It's actually not true. CNN's don't have to have a fixed-size input. It is possible to build CNN architectures that can handle variable-length inputs. Most standard CNNs are designed for a fixed-size input, because they contain elements of their architecture that don't generalize well to other sizes, but this is not inherent.
For example, standard CNN architectures often use many convolutional layers followed by a few fully connected layers. The fully connected layer requires a fixed-length input; if you trained a fully connected layer on inputs of size 100, and then there's no obvious way to handle an input of size 200, because you only have weights for 100 inputs and it's not clear what weights to use for 200 inputs.

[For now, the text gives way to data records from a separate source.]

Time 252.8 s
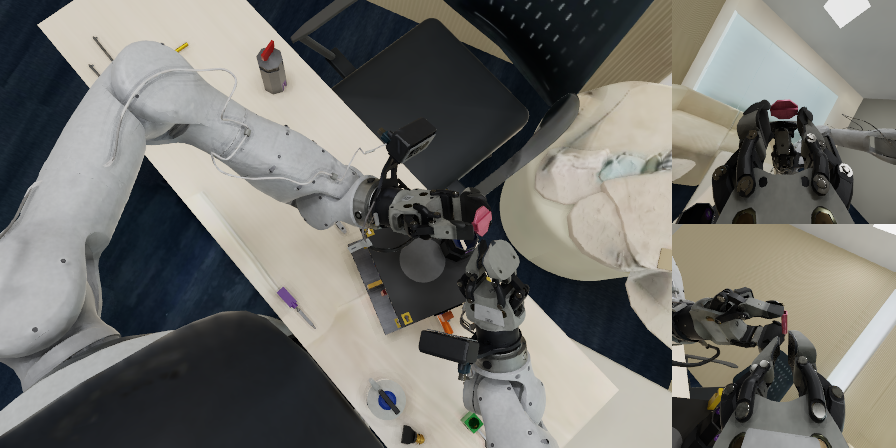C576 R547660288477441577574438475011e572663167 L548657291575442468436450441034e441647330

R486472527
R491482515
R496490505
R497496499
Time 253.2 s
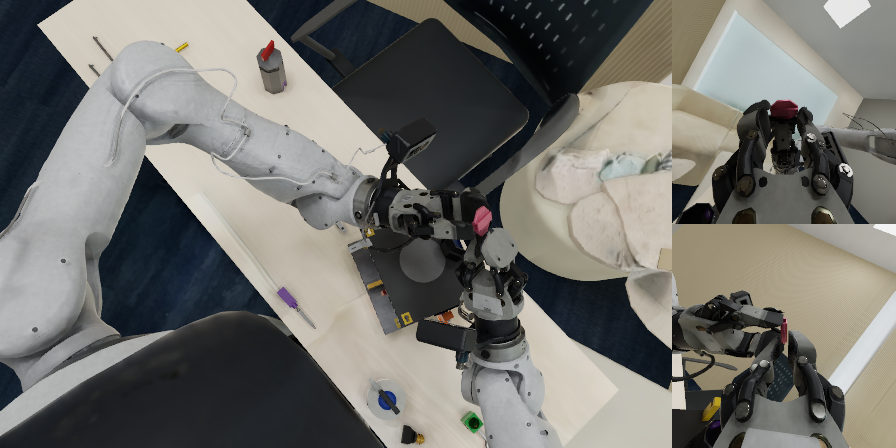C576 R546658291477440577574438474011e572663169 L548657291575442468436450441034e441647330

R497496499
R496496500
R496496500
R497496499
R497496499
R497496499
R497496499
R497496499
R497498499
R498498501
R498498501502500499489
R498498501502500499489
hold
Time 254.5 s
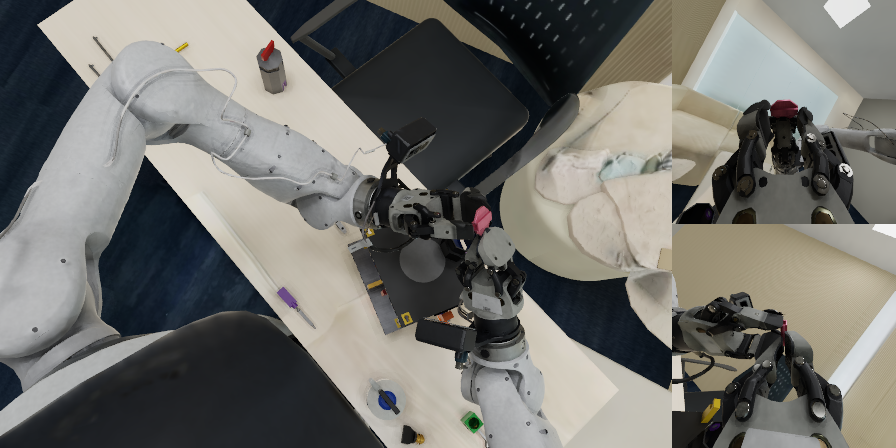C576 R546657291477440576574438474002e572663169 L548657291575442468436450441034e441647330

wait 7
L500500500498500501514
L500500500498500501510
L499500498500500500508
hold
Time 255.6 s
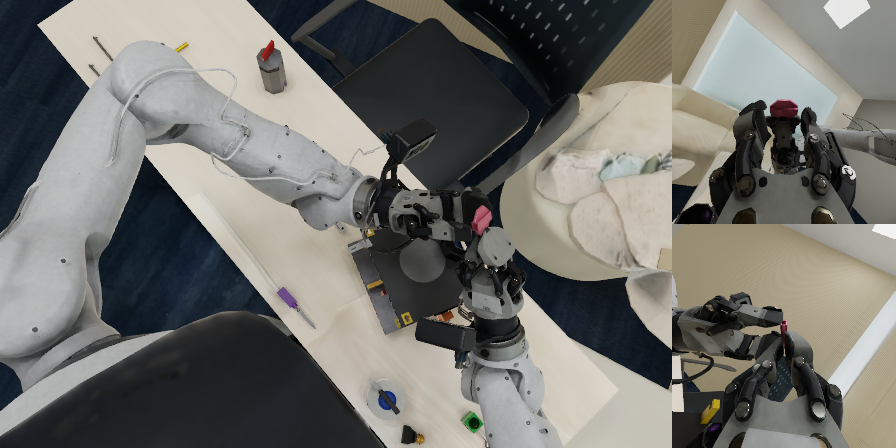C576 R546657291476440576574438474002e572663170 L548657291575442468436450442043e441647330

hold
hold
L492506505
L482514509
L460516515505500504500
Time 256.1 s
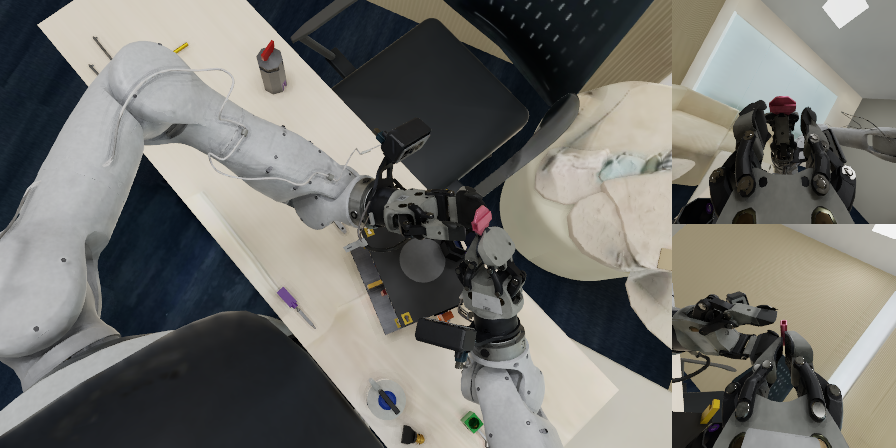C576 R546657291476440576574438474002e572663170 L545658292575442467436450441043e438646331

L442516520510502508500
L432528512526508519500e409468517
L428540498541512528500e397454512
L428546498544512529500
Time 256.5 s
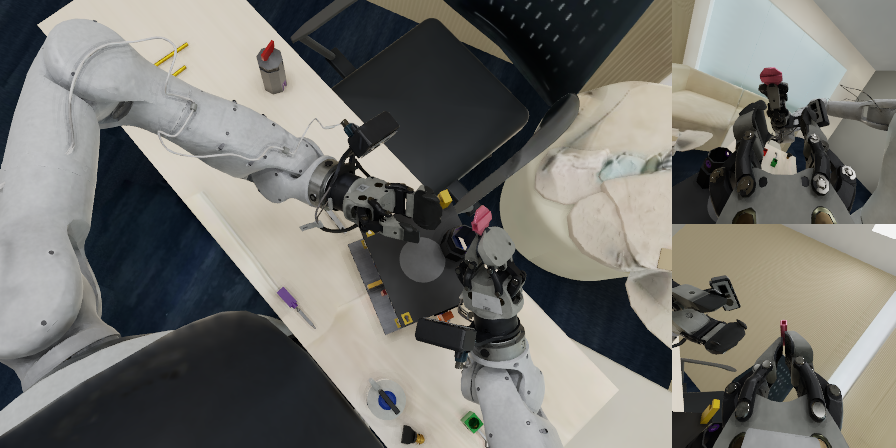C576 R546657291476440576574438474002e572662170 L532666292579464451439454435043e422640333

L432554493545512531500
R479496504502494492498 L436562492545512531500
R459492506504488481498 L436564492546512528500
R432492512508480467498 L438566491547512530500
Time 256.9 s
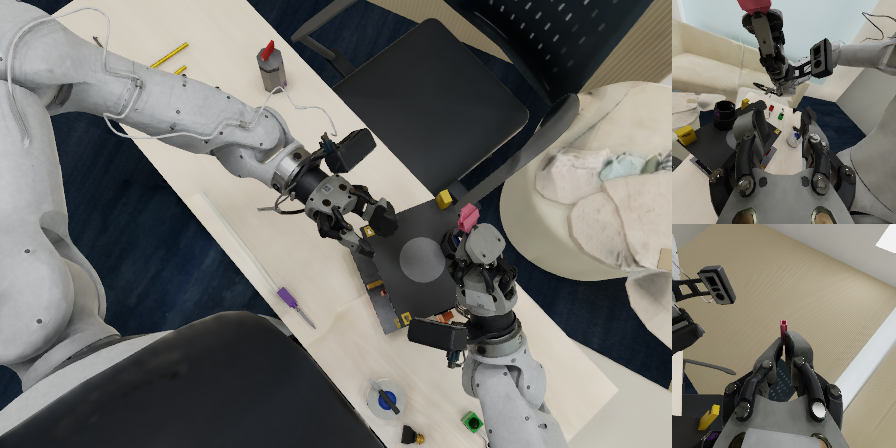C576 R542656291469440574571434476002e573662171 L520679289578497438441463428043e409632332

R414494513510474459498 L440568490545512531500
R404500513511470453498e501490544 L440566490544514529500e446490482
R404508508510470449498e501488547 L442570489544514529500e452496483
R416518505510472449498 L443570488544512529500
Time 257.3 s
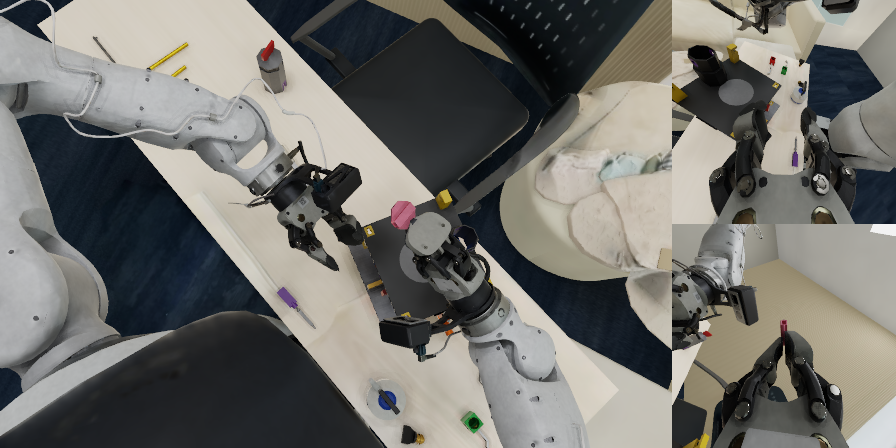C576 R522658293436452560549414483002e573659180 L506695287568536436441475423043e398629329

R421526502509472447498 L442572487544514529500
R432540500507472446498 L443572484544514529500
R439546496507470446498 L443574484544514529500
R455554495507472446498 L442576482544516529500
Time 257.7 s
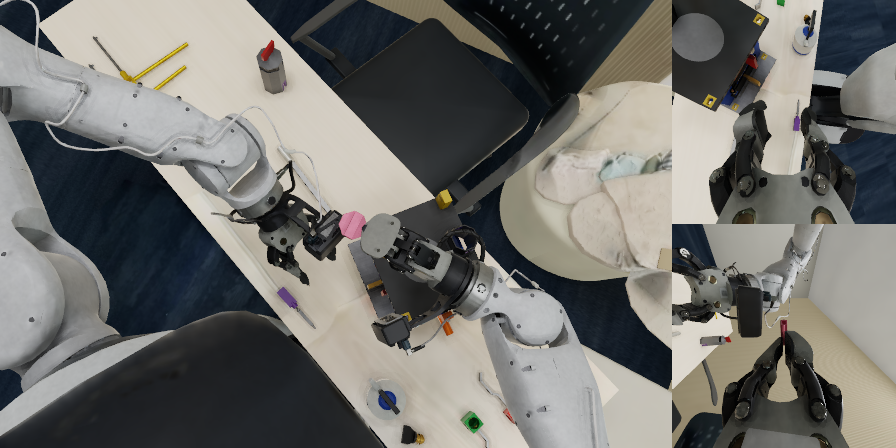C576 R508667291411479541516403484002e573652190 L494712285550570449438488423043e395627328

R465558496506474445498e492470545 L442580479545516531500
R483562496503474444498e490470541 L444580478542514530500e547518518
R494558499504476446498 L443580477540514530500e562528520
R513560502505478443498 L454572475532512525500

That said, the convolutional layers themselves can be used on variable-length inputs. A convolutional layer has a convolutional kernel of fixed size (say, 3x3) that is applied to the entire input image. The training process learns this kernel; the weights you learn determine the kernel. Once you've learned the kernel, it can be used on an image of any size. So the convolutional layers can adapt to arbitrary-sized inputs. It's when you follow a convolutional layer with a fully connected layer that you get into trouble with variable-size inputs.
You might be wondering, if we used a fully convolutional network (i.e., only convolutional layers and nothing else), could we then handle variable-length inputs? Unfortunately, it's not quite that easy. We typically need to produce a fixed-length output (e.g., one output per class). So, we will need some layer somewhere that maps a variable-length input to a fixed-length output.
Fortunately, there are methods in the literature for doing that. Thus, it is possible to build networks that can handle variable-length inputs. For instance, you can train and test on images of multiple sizes; or train on images of one size and test on images of another size. For more information on those architectures, see e.g.:
and so on.
That said, these methods are not yet as widely used as they could be. Many common neural network architectures don't use these methods, perhaps because it is easier to resize images to a fixed size and not worry about this, or perhaps because of historical inertia.